The domestic dog is a carnivore like the wolf its progenitor, which as a result of domestication and constant proximity and “dependence” on man, has adapted its diet to human eating habits.
A dog’s diet must be diverse.
If we think of its ancestor and the prey it eats, basically herbivorous animals which, as is well known after killing, feed first on the contents of the stomach, taking in addition to animal proteins, also carbohydrates (plants and seeds such as cereals that have been eaten and predigested by their prey).
So carbohydrates, as well as proteins and fats, have always been an essential part in the diet of wolves.
During the domestication process, the digestive system of the dog’s ancestors slowly changed in order to better digest starches; this is because they often ate the scraps of human meals.
Cereals such as wheat, corn, rice, barley, oats, rye etc. they have in common the composition based on complex carbohydrates, or starches, of the family of carbohydrates.
Cereals also provide proteins, vitamins and minerals; carbohydrates mainly glucose, which is considered a kind of “fuel” for the body.
In fact, under normal conditions some cells, and in particular neurons, brain cells, use glucose as the main source of energy.
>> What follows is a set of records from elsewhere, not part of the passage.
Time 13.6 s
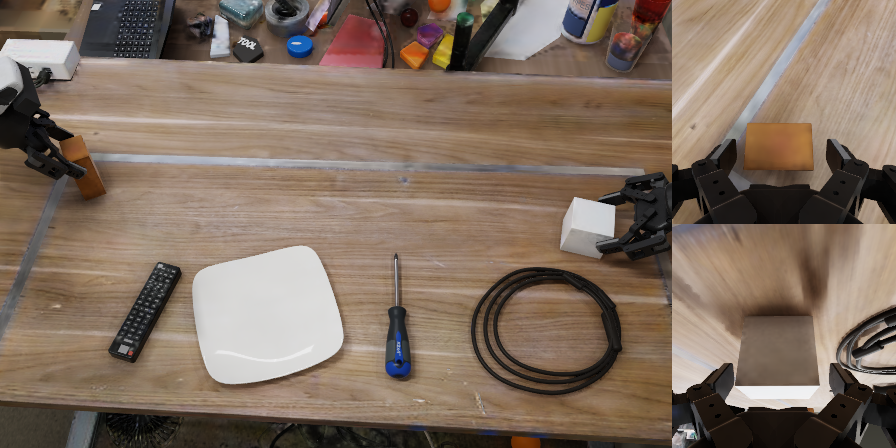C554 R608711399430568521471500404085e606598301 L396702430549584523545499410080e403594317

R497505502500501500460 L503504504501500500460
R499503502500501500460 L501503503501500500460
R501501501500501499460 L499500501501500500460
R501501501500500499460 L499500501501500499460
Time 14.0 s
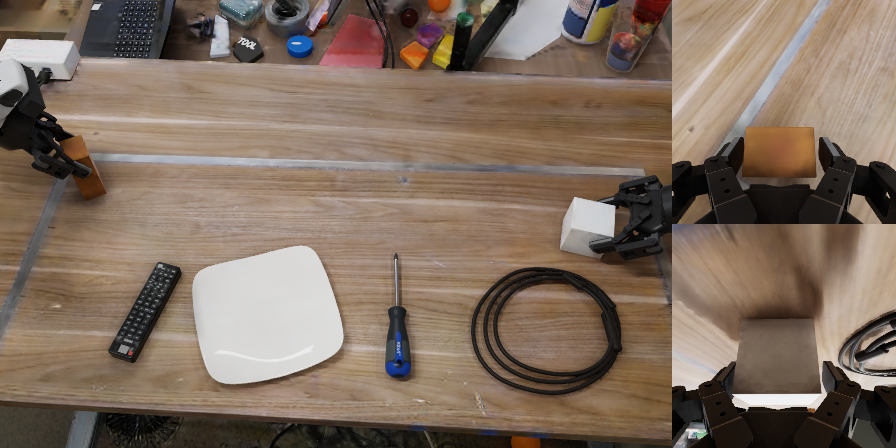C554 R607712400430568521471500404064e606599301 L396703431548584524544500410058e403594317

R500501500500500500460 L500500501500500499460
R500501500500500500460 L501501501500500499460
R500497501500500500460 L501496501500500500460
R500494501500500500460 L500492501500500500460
For the pregnant and lactating dog, it is even essential that the diet is composed of a certain amount of carbohydrates. If the dog does not get enough carbohydrates during the period of pregnancy and lactation, the probability of survival of the puppies is very low.
However, due to the dog’s short intestinal canal, the carbohydrates are not digested properly and consequently ferment causing fluttering and diarrhea.
In order to be used in dog food, raw grains must be made available in an assimilable form, so the starch bonds must be “broken” so that the carbohydrates can be properly digested in the dog’s gut.
This “break” occurs when the product is heated.
In recent times there has been negative talk of cereals also due to the possibility of gluten intolerance.
Gluten intolerance (Celiac disease) can only be caused by cereals that contain gliadin, Corn and rice do not contain it.
Nuova Fattoria uses only top quality non-GMO corn for its feed, selected and grown in areas close to its production site.
These suggestions are not intended to replace the veterinarian who always and in any case must be consulted.